Despite the fact that more people than ever are self-reporting higher levels of recreational physical activity, obesity numbers continue to increase, Dugas said.

“This indicates that simply increasing one’s level of physical activity may not be sufficient for weight loss because of other unintended consequences, like increased hunger.”

The study data do not support the idea that we all have an infinite amount of energy to keep burning and that if we just keep exercising, we’ll keep increasing our metabolic rate, she said.

The study shows that total energy expenditure is, in fact, not “additive”. Therefore, we do not just keep adding on the calories as we move around more.

Instead, the study shows that our total energy expenditure may be “constrained”, Dugas said. It also shows competition from our pool of energy for the energy required for physical activity.

Simply increasing one’s level of physical activity may not be sufficient for weight loss because of other unintended consequences

Dr Lara Dugas

“The competition may come from our normal daily requirements [or resting metabolic rate], or from the immune system if we are sick, or from normal cellular growth and repair,” she said

What happens in these extreme events, and what the researchers noticed among the athletes they studied is that, anecdotally, their enthusiasm level significantly dropped off after the event.

“Towards the end, the athletes were more docile and lethargic,” Dugas said. “It was if they were saving their energy for their daily marathon.”

The study has limitations, of which the small sample size of six is one — and no surprise. “It’s hard to find a large group of people willing to run a marathon a day for 140 days,” Dugas said.

And as with any research project, researchers must take care not to oversimplify the data and make sweeping generalisations. The researchers observed those requirements.

“We can’t generalise our findings to a broader population,” Dugas said. “These data are from endurance athletes running a marathon a day for 140 days. That lends support to the constrained model of energy expenditure but is not definitive and needs to be replicated.”

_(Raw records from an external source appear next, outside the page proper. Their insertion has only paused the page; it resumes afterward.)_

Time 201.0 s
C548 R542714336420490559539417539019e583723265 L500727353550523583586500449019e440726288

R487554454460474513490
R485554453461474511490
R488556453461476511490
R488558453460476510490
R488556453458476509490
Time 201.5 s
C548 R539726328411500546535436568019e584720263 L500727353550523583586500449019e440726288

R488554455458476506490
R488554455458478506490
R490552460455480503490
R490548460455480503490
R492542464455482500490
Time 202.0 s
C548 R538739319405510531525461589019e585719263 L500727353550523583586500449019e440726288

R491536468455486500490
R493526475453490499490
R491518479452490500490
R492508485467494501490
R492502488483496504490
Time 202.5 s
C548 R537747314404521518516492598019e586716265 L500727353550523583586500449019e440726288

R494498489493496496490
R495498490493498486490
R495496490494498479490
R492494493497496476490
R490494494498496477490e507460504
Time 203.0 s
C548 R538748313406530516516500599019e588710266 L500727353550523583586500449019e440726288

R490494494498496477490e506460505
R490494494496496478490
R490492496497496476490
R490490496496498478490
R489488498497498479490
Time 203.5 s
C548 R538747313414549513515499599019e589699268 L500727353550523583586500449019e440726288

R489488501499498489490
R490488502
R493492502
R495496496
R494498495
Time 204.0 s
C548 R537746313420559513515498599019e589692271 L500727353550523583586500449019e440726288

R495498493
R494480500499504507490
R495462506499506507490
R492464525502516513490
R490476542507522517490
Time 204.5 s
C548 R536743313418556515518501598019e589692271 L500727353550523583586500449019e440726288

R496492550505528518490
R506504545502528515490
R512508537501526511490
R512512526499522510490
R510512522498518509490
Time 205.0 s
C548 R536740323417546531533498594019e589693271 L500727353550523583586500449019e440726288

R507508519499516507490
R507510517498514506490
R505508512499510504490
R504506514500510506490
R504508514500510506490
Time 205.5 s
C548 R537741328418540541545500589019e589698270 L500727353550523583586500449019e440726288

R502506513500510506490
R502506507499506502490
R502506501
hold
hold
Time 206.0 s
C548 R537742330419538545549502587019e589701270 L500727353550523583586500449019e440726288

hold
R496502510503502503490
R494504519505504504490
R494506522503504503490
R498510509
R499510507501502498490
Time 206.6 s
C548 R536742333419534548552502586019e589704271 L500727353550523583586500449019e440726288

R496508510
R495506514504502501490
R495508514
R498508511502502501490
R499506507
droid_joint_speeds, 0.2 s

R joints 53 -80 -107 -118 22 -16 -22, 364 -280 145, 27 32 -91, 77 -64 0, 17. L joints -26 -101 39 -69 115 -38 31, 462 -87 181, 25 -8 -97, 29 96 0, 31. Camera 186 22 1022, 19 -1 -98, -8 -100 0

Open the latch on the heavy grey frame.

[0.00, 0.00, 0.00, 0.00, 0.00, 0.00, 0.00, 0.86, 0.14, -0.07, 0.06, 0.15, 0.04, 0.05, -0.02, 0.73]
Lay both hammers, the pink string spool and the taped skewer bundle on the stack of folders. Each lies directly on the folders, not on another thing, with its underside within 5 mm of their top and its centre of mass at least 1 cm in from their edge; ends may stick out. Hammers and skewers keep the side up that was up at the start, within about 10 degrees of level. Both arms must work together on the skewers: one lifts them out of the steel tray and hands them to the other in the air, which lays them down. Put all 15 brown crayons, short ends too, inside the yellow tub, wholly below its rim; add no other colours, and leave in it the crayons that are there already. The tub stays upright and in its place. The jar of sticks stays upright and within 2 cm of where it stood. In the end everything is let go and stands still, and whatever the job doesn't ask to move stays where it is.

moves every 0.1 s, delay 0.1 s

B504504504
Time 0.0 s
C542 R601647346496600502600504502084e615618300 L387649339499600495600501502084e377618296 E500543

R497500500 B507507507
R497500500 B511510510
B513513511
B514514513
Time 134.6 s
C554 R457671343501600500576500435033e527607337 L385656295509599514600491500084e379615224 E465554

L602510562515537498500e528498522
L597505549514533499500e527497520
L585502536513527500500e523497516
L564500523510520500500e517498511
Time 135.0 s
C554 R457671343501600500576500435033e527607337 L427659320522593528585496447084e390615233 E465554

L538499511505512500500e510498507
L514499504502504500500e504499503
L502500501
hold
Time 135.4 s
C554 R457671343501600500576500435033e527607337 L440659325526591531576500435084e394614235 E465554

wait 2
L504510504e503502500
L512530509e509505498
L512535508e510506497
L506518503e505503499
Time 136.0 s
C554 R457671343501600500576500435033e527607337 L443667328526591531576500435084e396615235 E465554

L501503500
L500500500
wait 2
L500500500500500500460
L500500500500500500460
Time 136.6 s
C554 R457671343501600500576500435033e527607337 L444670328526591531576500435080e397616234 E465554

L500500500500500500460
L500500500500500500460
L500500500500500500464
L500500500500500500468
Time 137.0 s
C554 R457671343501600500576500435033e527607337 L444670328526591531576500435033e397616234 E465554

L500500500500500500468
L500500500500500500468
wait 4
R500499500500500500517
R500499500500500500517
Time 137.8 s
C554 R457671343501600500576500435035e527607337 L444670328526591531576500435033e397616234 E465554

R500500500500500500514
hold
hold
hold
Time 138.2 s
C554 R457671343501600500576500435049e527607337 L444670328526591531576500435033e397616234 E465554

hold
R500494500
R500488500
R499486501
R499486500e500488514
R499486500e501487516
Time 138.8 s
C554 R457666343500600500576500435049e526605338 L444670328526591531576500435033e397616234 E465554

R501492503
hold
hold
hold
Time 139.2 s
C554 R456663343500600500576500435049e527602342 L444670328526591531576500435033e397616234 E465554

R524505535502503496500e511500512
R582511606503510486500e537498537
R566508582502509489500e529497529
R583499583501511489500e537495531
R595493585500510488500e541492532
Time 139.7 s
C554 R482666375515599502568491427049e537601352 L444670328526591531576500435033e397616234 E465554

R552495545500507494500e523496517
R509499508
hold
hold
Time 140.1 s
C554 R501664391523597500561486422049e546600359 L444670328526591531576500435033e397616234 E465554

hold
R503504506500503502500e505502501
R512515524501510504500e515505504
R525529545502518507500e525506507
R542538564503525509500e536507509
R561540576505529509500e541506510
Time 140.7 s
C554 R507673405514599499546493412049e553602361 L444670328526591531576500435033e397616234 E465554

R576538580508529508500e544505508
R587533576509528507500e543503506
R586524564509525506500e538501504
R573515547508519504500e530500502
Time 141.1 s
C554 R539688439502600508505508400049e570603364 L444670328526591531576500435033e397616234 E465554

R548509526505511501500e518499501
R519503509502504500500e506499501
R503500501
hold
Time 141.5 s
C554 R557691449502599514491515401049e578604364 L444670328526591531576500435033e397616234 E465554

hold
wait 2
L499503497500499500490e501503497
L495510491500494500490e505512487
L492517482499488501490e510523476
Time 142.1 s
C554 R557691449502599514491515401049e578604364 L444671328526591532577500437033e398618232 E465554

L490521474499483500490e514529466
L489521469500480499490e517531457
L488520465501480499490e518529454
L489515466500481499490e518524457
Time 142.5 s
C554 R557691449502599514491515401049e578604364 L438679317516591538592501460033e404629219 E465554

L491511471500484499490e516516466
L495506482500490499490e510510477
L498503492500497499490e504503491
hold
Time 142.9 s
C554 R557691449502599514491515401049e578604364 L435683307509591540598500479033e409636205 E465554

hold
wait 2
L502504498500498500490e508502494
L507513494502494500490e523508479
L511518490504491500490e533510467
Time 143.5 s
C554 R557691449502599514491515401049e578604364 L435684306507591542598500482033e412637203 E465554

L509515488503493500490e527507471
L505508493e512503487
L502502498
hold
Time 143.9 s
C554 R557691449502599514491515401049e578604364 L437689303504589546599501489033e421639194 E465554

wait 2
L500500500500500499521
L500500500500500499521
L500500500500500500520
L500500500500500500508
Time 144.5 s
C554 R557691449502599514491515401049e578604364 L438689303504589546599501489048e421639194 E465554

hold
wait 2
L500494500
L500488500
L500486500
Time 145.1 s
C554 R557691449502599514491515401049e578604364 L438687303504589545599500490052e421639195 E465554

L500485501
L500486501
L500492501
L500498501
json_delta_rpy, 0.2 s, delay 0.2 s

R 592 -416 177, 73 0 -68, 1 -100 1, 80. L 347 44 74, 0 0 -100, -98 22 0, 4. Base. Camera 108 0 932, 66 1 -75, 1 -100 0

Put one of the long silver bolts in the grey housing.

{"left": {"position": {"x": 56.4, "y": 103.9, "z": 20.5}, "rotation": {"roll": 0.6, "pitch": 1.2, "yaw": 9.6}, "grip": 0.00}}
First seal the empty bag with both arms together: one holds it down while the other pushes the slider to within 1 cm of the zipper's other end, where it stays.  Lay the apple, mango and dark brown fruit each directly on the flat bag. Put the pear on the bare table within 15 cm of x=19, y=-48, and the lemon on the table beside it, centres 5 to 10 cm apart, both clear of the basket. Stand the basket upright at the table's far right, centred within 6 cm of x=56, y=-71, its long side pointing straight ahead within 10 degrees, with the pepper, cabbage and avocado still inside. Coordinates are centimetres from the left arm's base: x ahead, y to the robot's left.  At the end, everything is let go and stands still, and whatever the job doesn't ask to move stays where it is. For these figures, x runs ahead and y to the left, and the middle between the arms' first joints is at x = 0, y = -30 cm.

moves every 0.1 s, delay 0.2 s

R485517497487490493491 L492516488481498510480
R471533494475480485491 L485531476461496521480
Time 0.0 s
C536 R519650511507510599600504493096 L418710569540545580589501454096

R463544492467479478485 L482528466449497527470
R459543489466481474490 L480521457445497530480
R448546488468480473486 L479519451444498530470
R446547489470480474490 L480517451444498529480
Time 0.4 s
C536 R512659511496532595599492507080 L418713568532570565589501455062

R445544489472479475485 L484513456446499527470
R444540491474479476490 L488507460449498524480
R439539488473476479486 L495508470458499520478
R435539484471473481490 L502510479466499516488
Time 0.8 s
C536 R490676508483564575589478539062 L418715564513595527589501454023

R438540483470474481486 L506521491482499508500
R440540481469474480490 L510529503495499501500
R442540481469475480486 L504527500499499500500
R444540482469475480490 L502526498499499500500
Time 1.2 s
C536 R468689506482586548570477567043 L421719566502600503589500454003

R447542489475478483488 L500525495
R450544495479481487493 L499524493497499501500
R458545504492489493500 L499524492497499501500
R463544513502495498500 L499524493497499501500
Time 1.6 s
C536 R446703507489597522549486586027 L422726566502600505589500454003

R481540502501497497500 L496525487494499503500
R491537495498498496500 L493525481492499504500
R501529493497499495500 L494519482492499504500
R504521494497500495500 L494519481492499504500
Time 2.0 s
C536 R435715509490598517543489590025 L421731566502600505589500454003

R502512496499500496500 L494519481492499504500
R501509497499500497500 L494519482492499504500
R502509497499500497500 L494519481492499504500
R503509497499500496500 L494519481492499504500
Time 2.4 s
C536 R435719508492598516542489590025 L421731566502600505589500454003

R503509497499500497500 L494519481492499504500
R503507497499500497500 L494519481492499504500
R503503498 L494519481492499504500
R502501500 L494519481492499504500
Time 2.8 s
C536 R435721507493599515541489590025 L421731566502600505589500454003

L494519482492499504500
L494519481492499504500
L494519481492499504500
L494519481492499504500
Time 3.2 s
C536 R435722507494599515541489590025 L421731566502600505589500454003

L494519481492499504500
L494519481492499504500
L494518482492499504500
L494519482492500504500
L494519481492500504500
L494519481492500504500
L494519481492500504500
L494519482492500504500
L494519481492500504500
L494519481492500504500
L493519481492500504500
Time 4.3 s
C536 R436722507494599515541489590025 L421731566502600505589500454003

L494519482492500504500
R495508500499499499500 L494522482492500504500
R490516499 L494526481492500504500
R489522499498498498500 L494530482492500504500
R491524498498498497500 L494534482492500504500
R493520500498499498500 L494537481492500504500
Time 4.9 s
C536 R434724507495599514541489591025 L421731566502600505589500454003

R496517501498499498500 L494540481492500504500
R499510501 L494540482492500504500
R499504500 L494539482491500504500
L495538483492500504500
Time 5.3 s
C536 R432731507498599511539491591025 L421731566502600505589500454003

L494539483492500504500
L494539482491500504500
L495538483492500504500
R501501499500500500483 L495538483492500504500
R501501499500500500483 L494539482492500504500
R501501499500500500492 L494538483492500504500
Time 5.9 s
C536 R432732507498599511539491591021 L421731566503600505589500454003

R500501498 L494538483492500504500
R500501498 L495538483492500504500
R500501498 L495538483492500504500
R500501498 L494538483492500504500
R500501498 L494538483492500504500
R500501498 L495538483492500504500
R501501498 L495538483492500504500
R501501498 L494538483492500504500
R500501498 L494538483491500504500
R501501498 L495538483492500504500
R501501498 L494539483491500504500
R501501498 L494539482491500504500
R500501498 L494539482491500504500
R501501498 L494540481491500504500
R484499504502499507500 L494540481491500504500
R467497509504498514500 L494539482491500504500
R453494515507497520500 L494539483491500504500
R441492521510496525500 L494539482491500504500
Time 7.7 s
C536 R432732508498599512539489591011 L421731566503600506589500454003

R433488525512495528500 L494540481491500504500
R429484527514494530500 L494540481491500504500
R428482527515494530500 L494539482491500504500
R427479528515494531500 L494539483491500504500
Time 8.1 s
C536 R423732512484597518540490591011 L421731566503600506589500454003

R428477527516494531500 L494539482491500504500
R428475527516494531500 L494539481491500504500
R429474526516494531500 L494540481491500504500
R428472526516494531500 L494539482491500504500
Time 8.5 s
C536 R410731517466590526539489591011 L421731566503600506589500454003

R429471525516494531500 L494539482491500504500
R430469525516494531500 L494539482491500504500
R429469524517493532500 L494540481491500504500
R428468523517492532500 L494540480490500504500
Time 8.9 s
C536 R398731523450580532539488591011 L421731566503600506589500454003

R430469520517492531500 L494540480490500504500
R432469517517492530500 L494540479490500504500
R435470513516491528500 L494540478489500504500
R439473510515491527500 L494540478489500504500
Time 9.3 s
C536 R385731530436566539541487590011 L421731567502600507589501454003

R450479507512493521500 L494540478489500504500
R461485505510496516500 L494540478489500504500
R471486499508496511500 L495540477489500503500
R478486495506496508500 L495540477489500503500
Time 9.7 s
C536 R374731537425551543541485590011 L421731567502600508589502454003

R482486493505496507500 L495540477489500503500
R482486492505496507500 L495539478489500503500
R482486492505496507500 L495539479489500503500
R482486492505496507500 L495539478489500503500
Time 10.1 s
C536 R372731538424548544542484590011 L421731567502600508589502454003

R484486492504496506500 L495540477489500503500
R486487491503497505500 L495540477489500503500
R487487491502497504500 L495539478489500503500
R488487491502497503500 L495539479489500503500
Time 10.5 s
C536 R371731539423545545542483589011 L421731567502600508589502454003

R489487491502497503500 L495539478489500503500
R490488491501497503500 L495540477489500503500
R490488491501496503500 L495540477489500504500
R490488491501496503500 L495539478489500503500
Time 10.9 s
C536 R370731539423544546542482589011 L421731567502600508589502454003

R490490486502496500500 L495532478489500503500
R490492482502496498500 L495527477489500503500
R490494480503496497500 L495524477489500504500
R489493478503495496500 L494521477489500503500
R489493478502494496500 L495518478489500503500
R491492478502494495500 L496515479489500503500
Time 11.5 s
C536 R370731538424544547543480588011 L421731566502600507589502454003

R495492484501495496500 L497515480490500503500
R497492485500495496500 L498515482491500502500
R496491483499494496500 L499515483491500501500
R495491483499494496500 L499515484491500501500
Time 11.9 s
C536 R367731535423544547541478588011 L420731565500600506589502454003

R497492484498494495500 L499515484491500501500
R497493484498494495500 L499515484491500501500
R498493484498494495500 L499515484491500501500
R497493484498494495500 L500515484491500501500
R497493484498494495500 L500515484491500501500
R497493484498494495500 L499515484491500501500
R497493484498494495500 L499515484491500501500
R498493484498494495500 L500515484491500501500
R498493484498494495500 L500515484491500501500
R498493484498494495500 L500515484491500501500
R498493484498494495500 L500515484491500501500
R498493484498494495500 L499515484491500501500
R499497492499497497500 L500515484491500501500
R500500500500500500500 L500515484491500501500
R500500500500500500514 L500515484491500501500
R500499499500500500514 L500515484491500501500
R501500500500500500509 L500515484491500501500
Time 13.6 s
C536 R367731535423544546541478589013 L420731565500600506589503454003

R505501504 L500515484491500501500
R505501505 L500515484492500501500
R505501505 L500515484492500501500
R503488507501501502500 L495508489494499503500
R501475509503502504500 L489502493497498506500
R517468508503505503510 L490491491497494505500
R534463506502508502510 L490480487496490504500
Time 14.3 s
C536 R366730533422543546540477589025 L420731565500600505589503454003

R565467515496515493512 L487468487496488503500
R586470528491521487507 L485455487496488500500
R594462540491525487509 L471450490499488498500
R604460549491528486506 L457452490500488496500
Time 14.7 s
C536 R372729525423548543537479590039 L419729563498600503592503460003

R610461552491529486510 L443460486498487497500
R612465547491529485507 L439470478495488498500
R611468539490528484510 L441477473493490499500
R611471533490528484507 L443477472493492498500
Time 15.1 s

The researchers were also careful with measurements and tried to reduce as much bias as possible. For example, they used the same metabolic equipment for all measurements across the 140 days.

UCT emeritus professor of sports science Tim Noakes said the study finding that energy expenditure drops in the second week “seems robust”. It implies that the body can adjust its “efficiency”, becoming more efficient as the duration of exercise becomes extreme, he said.

How this happens is difficult to explain, Noakes said, because it threatens the laws of thermodynamics: “How do you get the same amount of mechanical work done by burning less fuel?”

On the other hand, scientists have long known that as people spend more time exercising every day, they tend to rest more during the day. As the athletes were “only running about 42km a day, they had plenty of time to rest during the rest of the day”, said Noakes. That would have been easy to control in a laboratory study but less easy in this study.

Noakes did not find the argument that the gut limits exercise performance by determining how much we can eat each day to be compelling. Instead, he argued for the need for recovery that sets the limit of how much athletes can do daily during prolonged events.

“Having worked with athletes doing these long events, we find that to be generally successful, they need to exercise for about 10 hours and rest for 14 hours a day.

“Without 14 hours’ rest daily, they risk becoming progressively more exhausted.”

The US researchers are continuing their research. As far as they know, no-one has ever sustained levels beyond the limit that shows up in their latest research.

“So I guess it’s a challenge to elite endurance athletes,” Pontzer said.

“Science works when you’re proven wrong. Maybe someone will break through that ceiling some day and show us what we’re missing.”